Now she lifts her pale forearms and thoroughly washes her face.
Now she snaps her wings open, and floats away.
I don't know exactly what a prayer is.
I do know how to pay attention, how to fall down
into the grass, how to kneel in the grass,
how to be idle and blessed, how to stroll through the fields
which is what I have been doing all day.
Tell me, what else should I have done?
Doesn't everything die at last, and too soon?
Tell me, what is it you plan to do
With your one wild and precious life?

Perhaps because I was forced to live with only my own inner voice for that period leading up to the poem, I was able to really feel the full impact of it instead of shrugging of those powerful words in the next moment for whatever came next.

There was nothing else. I was out in the woods, unable to speak or listen. Just sitting there.
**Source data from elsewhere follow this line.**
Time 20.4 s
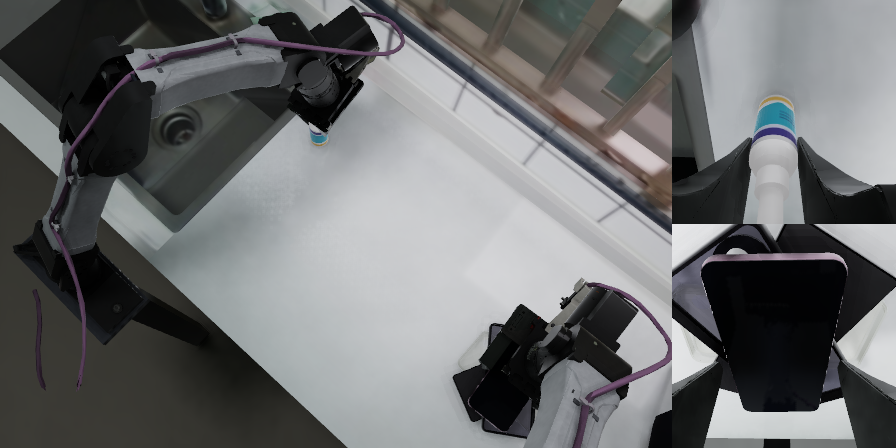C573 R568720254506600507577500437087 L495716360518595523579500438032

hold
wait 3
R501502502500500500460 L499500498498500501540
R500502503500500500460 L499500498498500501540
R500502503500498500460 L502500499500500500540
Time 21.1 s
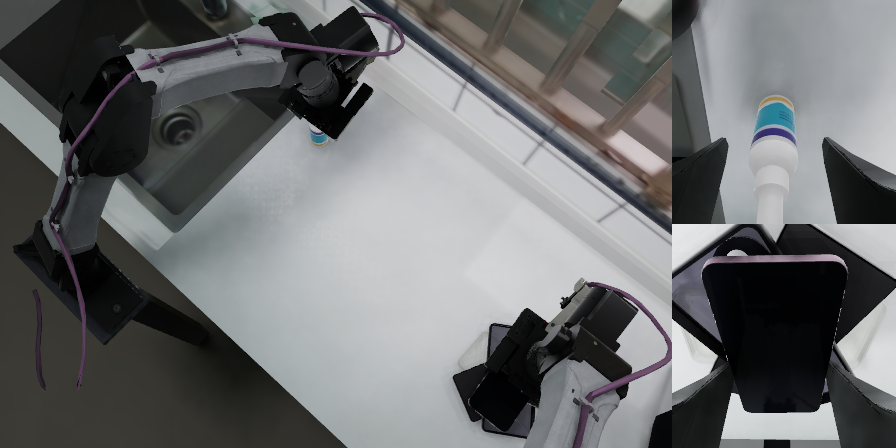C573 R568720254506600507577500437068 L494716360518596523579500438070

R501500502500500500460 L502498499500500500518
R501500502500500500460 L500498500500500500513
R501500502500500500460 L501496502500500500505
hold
Suddenly, the "noise" stopped. I looked around and noticed all the brilliant colors of the forest for the first time that day. I noticed the little line of ants marching around my foot...I stopped all the mental chaos for a brief moment and actually felt peace that can only come from being completely immersed in the present moment.

I create goals, menus, make lists....and more lists, organize things, never let the laundry basket get full....and on it goes. But I often forget to step back and remember the magic that is in our very existence.

I've come to realize that sometimes all that structure and planning can be the same kind of distraction as compulsive television watching, drinking, or binge eating, just in a seemingly more "productive" package...but it's all distraction.

So, yes, let's consistently strive to be better, to live our best lives. But we should always ask ourselves if we are creating all these goals and lists from a place of self-love, opposed to self-deprecation. Let's strive to find that balance between "being" and "becoming" because that's where the most precious, amazing moments happen.